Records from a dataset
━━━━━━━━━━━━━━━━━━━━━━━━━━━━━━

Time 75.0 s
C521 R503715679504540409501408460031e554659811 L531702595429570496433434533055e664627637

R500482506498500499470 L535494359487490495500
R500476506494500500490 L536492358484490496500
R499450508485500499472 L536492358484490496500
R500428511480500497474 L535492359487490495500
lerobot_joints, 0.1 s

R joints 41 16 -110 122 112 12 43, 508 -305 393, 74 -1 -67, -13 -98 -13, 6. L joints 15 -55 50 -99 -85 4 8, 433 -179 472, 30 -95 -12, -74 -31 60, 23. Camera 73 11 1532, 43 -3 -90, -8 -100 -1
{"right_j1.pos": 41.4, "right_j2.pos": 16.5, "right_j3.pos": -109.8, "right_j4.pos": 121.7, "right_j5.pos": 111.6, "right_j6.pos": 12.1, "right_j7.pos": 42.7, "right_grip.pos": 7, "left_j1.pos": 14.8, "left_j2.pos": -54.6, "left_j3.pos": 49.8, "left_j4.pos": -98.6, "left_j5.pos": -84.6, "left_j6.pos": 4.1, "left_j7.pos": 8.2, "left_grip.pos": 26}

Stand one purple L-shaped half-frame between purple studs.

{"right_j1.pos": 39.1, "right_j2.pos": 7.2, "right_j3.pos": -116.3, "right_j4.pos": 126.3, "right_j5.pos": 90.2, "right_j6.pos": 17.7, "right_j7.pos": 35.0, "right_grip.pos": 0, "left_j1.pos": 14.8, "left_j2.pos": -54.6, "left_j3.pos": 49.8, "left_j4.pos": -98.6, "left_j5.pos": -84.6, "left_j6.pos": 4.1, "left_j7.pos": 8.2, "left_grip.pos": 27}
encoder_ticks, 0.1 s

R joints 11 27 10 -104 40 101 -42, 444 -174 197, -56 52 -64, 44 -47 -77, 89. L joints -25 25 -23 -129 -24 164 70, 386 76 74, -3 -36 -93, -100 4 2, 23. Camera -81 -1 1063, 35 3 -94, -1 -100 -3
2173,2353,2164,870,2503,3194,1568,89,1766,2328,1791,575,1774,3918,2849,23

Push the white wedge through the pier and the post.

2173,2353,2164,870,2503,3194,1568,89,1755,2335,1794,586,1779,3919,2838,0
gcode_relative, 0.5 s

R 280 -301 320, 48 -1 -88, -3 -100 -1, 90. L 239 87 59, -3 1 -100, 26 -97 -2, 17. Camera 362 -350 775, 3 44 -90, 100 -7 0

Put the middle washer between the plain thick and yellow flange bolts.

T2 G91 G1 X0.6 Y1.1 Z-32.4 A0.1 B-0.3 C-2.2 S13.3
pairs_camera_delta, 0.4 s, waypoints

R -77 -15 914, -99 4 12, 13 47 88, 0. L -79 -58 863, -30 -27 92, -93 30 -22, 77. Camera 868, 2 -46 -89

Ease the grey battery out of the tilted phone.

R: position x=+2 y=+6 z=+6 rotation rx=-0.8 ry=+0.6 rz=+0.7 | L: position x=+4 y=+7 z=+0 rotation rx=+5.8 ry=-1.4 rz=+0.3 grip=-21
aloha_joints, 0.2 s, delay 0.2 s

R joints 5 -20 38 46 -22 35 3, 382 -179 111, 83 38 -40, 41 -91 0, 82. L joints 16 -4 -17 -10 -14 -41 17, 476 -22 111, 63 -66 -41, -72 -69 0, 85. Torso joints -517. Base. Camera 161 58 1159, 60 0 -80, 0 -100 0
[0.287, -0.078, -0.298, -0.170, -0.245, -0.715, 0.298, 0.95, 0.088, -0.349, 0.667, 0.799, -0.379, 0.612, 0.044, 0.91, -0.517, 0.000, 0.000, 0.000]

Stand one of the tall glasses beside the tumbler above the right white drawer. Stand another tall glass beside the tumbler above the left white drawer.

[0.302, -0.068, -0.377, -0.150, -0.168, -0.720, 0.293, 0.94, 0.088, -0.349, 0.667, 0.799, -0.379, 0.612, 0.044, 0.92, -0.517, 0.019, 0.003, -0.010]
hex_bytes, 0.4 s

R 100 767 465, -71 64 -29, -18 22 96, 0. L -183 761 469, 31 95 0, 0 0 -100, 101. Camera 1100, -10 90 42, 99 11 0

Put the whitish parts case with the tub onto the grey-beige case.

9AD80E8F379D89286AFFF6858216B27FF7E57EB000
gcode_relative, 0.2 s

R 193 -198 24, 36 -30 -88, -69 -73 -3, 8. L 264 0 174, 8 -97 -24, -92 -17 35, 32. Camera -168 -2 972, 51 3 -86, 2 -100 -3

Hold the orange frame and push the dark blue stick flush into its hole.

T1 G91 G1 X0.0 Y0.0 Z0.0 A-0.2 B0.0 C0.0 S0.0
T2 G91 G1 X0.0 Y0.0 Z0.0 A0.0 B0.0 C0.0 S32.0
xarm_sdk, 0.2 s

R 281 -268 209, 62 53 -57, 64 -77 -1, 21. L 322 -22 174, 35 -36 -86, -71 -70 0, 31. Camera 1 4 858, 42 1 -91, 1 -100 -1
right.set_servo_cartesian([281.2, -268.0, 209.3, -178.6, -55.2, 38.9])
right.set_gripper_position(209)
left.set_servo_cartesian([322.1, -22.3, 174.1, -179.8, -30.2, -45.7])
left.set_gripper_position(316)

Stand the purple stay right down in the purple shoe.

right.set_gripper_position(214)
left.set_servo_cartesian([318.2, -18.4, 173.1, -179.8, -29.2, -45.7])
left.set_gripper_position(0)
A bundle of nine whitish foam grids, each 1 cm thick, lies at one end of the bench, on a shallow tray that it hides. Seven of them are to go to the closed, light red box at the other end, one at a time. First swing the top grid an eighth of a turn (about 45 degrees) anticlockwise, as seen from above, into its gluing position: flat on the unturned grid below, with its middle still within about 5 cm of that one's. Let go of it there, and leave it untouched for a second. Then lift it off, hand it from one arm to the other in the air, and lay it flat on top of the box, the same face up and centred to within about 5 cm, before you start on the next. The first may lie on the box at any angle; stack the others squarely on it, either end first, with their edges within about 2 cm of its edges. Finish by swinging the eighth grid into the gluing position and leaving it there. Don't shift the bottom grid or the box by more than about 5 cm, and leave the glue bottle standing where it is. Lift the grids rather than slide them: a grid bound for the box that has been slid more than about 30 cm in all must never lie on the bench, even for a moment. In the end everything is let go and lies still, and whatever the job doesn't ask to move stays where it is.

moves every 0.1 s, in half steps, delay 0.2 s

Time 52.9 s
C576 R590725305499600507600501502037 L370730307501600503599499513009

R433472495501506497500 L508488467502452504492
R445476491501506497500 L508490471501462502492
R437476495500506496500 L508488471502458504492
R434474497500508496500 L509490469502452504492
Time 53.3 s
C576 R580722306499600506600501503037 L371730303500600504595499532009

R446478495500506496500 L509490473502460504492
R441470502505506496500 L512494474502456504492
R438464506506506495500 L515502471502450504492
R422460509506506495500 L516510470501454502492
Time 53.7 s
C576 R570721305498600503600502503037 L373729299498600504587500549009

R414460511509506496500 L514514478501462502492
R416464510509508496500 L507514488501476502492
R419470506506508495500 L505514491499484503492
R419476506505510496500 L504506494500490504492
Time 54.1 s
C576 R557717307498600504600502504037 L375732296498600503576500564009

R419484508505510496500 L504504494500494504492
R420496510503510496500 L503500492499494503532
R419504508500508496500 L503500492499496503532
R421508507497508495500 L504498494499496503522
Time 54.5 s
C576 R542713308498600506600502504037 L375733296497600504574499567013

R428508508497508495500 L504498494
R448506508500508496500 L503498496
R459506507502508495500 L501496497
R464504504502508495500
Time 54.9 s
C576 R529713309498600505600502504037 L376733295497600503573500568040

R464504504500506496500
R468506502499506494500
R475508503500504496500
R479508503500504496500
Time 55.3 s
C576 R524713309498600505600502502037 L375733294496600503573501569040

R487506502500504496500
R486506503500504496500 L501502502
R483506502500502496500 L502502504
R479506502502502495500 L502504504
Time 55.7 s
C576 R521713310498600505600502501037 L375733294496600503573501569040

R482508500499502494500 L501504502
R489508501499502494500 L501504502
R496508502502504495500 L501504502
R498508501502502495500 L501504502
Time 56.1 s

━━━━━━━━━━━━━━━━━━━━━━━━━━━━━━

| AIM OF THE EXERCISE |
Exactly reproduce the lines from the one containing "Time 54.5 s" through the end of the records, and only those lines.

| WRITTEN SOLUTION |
Time 54.5 s
C576 R542713308498600506600502504037 L375733296497600504574499567013

R428508508497508495500 L504498494
R448506508500508496500 L503498496
R459506507502508495500 L501496497
R464504504502508495500
Time 54.9 s
C576 R529713309498600505600502504037 L376733295497600503573500568040

R464504504500506496500
R468506502499506494500
R475508503500504496500
R479508503500504496500
Time 55.3 s
C576 R524713309498600505600502502037 L375733294496600503573501569040

R487506502500504496500
R486506503500504496500 L501502502
R483506502500502496500 L502502504
R479506502502502495500 L502504504
Time 55.7 s
C576 R521713310498600505600502501037 L375733294496600503573501569040

R482508500499502494500 L501504502
R489508501499502494500 L501504502
R496508502502504495500 L501504502
R498508501502502495500 L501504502
Time 56.1 s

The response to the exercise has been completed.